In 1976, she began working for the fledgling National Public Radio. As an NPR congressional correspondent for more than a decade, she was a contributor to the PBS evening news show “The MacNeil/Lehrer Report.” During that period, she was also one of the few women working in television, a pioneer along with colleagues Linda Wertheimer and Nina Totenberg. Many younger female colleagues remembered her as a friend, a mother figure and a helper.

She moved to ABC in 1998 as a political correspondent alongside the likes of Peter Jennings and Ted Koppel, co-anchoring the network’s Sunday morning broadcast, “This week with Sam Donaldson and Cokie Roberts,” and becoming a national figure.

She had an abundance of the Washington coin of the realm: respect. She also had style, an unwillingness to take guff, a wealth of direct knowledge of the practice of politics and a sparkling personality. Watching her broadcasts, her encounters with senators and presidents, you know two things right away. She could hold her own with anybody, but she also dispensed the joy she showed in her work freely and obviously. She said that having a front-row seat to history was a privilege: “You do get used to it, and you shouldn’t, because it’s a very special thing to be able to be in that room when all kinds of special things are happening.”

Roberts was mostly even-handed in her treatment of elected officials, challenging Democrats and Republicans, Clintons and Bushes, alike on matters of policy or conduct. She disliked the divisiveness that was becoming apparent in the coverage of news, and its characterization. “There is no such thing as ‘fake news.’” she said. “It’s either news or it’s fake.”

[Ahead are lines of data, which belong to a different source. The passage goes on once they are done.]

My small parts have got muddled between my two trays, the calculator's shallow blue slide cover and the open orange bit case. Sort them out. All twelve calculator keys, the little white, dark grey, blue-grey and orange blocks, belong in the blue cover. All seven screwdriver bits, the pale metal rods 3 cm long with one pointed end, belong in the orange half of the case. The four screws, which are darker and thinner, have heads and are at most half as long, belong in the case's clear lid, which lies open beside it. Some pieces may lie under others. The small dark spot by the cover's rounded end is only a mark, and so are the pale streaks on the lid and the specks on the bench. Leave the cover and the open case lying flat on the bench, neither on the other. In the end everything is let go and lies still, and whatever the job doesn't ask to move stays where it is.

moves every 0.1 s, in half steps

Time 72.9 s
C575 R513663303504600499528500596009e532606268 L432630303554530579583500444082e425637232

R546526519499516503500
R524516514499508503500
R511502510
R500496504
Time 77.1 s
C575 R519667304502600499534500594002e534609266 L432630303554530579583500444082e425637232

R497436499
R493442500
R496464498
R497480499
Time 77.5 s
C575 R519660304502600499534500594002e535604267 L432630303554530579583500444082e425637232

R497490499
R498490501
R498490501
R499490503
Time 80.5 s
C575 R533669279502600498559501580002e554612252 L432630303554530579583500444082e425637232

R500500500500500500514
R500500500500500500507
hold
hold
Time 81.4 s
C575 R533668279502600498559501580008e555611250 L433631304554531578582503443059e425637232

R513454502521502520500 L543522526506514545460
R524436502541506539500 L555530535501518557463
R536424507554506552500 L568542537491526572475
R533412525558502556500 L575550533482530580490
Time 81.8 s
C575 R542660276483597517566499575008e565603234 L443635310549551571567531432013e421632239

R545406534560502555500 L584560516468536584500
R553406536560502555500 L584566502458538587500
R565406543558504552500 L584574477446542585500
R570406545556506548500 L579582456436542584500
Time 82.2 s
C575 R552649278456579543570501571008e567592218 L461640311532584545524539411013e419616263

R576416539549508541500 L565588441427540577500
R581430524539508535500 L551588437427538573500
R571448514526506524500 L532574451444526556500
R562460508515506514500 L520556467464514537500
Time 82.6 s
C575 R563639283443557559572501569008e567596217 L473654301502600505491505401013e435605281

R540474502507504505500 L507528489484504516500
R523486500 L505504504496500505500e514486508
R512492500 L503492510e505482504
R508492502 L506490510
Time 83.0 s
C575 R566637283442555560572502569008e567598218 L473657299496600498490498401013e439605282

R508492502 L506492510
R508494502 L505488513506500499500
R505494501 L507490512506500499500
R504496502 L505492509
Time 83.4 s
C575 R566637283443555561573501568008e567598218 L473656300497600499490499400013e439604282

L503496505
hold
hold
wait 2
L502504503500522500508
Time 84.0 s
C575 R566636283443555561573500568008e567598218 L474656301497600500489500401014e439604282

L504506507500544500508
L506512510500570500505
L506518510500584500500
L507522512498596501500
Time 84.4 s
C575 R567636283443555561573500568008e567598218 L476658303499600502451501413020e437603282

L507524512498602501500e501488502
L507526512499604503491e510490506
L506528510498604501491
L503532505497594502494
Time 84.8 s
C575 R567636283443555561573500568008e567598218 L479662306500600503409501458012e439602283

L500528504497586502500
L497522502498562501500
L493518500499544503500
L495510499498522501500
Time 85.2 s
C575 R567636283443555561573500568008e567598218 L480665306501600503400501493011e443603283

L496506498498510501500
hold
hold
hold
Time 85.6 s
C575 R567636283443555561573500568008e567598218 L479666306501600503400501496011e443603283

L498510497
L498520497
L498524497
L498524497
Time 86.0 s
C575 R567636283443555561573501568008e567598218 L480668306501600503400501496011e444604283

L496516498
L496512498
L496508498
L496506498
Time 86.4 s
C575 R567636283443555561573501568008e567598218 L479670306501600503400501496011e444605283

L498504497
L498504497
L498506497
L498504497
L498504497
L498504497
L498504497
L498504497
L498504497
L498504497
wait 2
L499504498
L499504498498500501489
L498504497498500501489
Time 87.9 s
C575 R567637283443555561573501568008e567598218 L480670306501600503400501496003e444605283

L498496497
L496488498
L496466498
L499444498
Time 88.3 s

Former President George W. Bush said that “she covered us for decades as a talented, tough and fair reporter. We respected her drive and appreciated her humor. She became a friend.” Former President Barack Obama said that “she was a trailblazing figure, a role model to young women at a time when the profession was dominated by men.” Donald Trump said: “I would like to wish her family well. She was a professional and I respect a professional.” But he also said: “I never met her. She never treated me nicely.”

If you perused the comments section on YouTube and news reports, certain words recurred: poise, integrity, grace, humor, honesty, the real coin of the realm. Mary Martha Corinne Morrison Claiborne Boggs, later Roberts, had a long name, but in the end, there she was — Cokie, one of a kind.